At the time, British Airways had a dense network of flights to Australia that seemed to have been selected by lottery: pick one Middle East refuelling point, from Kuwait to Oman; add a random Asian port of call, whether Hong Kong, Bangkok, Kuala Lumpur or Singapore; then, an arbitrary sequence of Australian state capitals, depending on the day or the captain's mood.

There was a single swift and tolerable option: a BA departure from Heathrow to Perth, which offered the only one-stop service from the UK to Australia. It split the 9,000 miles between London and Perth into exact halves, both a little more than 4,500 miles. The 747 refuelled in Mumbai (then Bombay) and touched down in Western Australia's capital in under 20 hours.

Thirty years on, BA's Australasian ambitions have shrunk to a single one-stop route, linking Heathrow with Sydney via Singapore. The default for most travellers between the UK and Australia is a connecting flight via the Gulf or Asia. Even Qantas, which used to lead "Kangaroo Route" passengers on an equally merry dance around the Middle and Far East as BA did, now flies only to Sydney and Melbourne.

According to the Australian airline's chief executive, Alan Joyce, Qantas may pull out all the stops between the UK and Oz from 2017. The secret is the new Boeing 787-9. A leading aviation analyst for DVB Bank, Polis Polycarpou, says this ultra-long-range jet will "create new and exciting city pairs, and stimulate traffic". The latest version of the "Dreamliner" could enable 250 passengers to take off from Heathrow at lunchtime and arrive next afternoon in Perth, in time for a stroll by the Swan River, a sundowner on Cottesloe Beach and an indulgent dinner in Western Australia's sparkling capital.

Go east, to get west

Why isolated Perth, with fewer than two million people, rather than Sydney or Melbourne with more than twice the population? The reason is range. Only two Australian capitals are within comfortable non-stop reach of London: Darwin, which is the size of Crawley, only steamier, and Perth – with adventure, culture, vineyards and, crucially, vast mineral resources nearby. So, it is the obvious choice with present aviation technology.
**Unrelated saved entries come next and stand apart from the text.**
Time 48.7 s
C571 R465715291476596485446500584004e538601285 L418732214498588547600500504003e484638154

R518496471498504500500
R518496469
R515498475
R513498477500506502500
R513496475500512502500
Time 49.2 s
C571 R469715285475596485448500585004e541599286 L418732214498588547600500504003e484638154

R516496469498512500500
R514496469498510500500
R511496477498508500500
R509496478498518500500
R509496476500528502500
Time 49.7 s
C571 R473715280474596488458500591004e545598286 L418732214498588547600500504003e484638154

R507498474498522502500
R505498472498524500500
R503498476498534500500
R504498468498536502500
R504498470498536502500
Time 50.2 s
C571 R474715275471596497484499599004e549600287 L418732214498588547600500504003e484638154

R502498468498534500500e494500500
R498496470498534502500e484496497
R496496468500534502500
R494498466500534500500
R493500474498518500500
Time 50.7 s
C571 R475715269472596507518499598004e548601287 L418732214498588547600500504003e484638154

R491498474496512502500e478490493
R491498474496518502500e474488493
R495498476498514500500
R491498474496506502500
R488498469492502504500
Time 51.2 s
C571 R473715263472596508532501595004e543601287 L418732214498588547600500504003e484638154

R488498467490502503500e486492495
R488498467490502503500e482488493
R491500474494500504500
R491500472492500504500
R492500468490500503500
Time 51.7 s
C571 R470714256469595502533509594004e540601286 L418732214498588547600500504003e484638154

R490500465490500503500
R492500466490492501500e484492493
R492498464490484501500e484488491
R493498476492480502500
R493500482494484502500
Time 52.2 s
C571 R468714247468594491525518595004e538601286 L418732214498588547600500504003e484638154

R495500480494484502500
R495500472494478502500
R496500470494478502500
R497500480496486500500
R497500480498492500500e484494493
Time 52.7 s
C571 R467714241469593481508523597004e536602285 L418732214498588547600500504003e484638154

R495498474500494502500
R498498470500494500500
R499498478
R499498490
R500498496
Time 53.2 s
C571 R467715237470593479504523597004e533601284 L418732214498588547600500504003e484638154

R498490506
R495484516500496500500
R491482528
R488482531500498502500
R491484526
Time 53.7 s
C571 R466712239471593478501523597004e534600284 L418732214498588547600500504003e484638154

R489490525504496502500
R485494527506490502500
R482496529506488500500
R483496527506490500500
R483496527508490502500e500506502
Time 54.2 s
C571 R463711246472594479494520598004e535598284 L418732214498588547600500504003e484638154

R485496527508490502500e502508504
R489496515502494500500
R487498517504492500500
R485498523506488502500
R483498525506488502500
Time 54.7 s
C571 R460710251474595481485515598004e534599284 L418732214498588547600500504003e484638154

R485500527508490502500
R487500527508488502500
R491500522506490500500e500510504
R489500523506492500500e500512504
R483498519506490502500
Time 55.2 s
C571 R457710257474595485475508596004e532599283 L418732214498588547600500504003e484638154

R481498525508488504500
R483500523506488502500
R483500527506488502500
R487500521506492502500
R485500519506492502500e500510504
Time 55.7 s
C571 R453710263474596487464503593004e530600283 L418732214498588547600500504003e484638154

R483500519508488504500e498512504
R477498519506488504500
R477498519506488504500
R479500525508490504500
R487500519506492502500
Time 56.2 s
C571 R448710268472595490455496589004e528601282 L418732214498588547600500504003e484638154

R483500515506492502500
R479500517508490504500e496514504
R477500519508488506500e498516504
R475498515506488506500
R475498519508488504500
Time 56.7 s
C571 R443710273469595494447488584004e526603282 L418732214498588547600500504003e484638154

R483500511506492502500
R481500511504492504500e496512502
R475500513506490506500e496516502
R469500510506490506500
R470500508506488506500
Qantas will know how many premium passengers currently fly from the UK to Perth thanks to its "code share" with Emirates. It is safe to predict that many business travellers will pay handsomely for saving time and fatigue. The non-stop won't necessarily trigger a new gold rush, because very few onward connections will save time compared with existing options: but if you want to wake up in the sleepy backwater of Broome, visit the pub in Mount Tom Price (a remote mining community in the WA Outback) or prospect for gold in Kalgoorlie, they may soon be only two hops away.

Diversionary tactics

One possible impediment: what happens if, for any reason, Perth airport is closed? The number of diversion options capable of handling a big jet are limited. They include Adelaide – 1,200 miles further. And when Lonely Planet founders Tony and Maureen Wheeler flew from Johannesburg to Perth, fog was forecast at their destination. The captain duly diverted: not to Adelaide, but to the Madagascan capital, Antananarivo.